The following is a small portion of something bigger I am working on for the past few months, and I'll give you the equivalent code in JavaScript - which hopefully might help:

var async = require('async');
var fs    = require('fs');

var filesToCopy = ['data1.txt', 'data2.txt', 'data3.txt'];

async.map(filesToCopy, async_copy, function() {} );

function async_copy( filename ) {
    console.log("Copying " + filename );
    fs.createReadStream(filename).pipe(fs.createWriteStream(filename + '_copied.log'));
}

console.log("Proceed with next steps asynchronously...");

async.map( filesToCopy, async_print, function() {} )
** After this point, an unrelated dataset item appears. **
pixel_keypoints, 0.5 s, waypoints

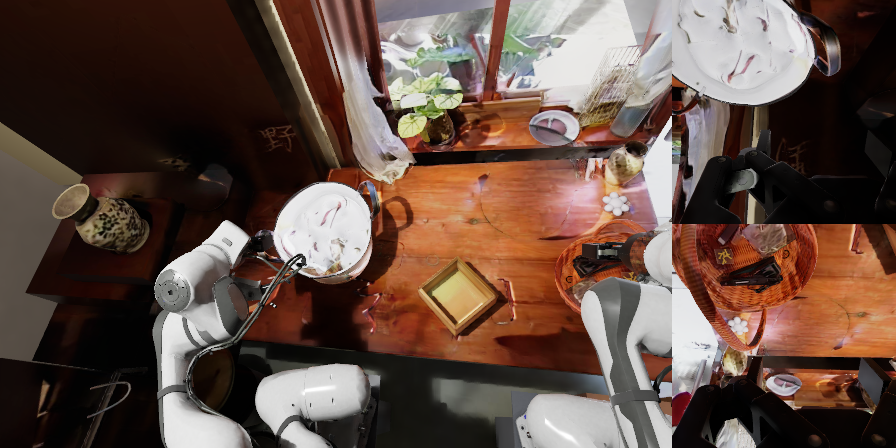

function async_print( filename ) {
    fs.readFile(filename + '_copied.log', 'utf8', function (err,data) {
        if (err) {
            async_print(filename);
        } else {
        console.log(data);
    }
  });
}

The trick is that you have to start thinking of files as distributed information that will never stop flowing/streaming which might appear at some time in the future, rather than just data in a file.

Hope it helps, `p

tantrev commented 8 years ago

@jbingham @seandavi @pgrosu - thank you for all of the thoughtful responses. I apologize, I kind of slaughtered describing my use case, but @seandavi hit the nail right on the head. I indeed meant to propose marrying @jbingham's beautiful docker flow with another management workflow solution within a "docker step". I completely agree that toil probably is overkill, and it admittedly looks painful to write its workflows. Snakemake looks like a great alternative - I just wished it had toil's cache support and Nextflow's error recovery. Snakemake's support for sub-workflows is quite nice, however.

@pgrosu - that sounds really cool. If I understand correctly (which I probably don't), are you basically proposing piping between nodes? I like it, but how would you handle programs that kick out multiple files? For example, sambamba sort will simultaneously build an index while sorting, so I have thought it didn't really lend itself well to piping. Additionally, I occasionally do operations that take advantage of indexed data - like using Freebayes to call variants but only within the Mitochondrial region. Without Freebayes use of a bam's index file, this otherwise very short operation will take drastically longer from having to stream the entire bam file. For single-threaded tasks, would Google's 2 gbps networking limit be easily saturated? Also, would there be a way to pipe the output of one program to multiple other programs simultaneously? (I could never figure out how to do this even locally) Such predicaments have been the main shackles for me to still think of data inputs/outputs in pipelines as "files", rather than data streams.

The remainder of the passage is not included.